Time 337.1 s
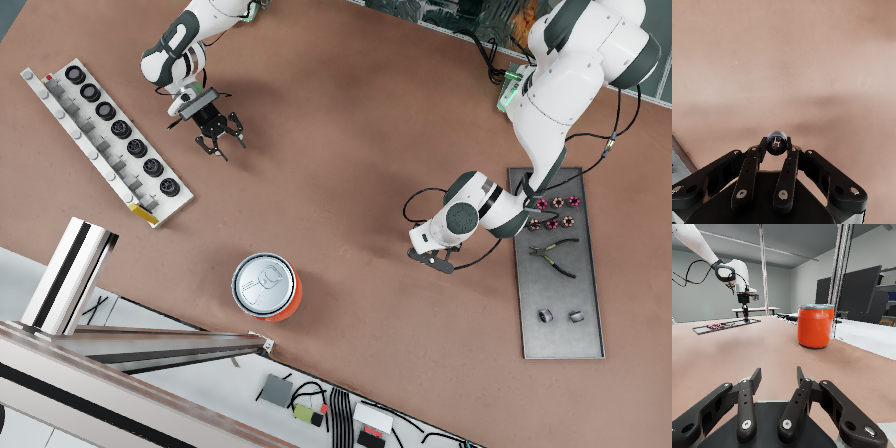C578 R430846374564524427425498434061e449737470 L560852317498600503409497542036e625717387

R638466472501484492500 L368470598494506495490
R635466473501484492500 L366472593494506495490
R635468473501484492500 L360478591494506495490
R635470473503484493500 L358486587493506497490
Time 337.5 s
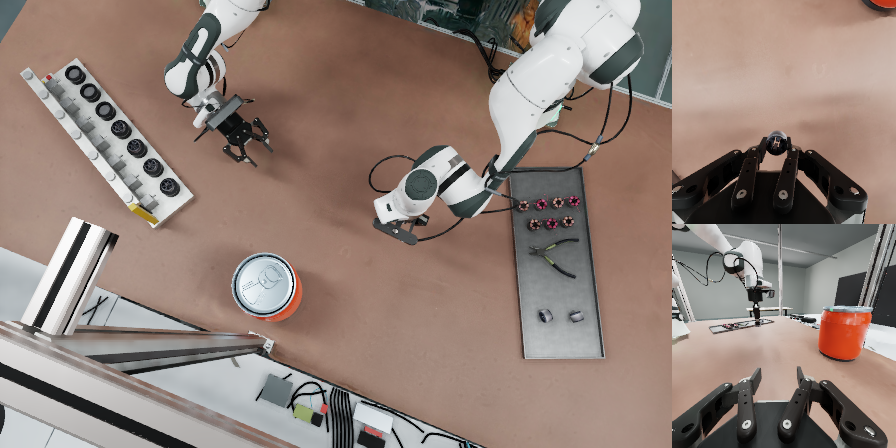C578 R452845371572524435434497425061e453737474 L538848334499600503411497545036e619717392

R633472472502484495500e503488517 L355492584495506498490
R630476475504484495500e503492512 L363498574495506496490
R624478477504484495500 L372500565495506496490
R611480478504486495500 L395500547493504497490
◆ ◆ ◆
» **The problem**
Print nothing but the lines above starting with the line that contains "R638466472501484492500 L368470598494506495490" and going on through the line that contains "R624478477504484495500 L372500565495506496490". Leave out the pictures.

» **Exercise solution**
R638466472501484492500 L368470598494506495490
R635466473501484492500 L366472593494506495490
R635468473501484492500 L360478591494506495490
R635470473503484493500 L358486587493506497490
Time 337.5 s
C578 R452845371572524435434497425061e453737474 L538848334499600503411497545036e619717392

R633472472502484495500e503488517 L355492584495506498490
R630476475504484495500e503492512 L363498574495506496490
R624478477504484495500 L372500565495506496490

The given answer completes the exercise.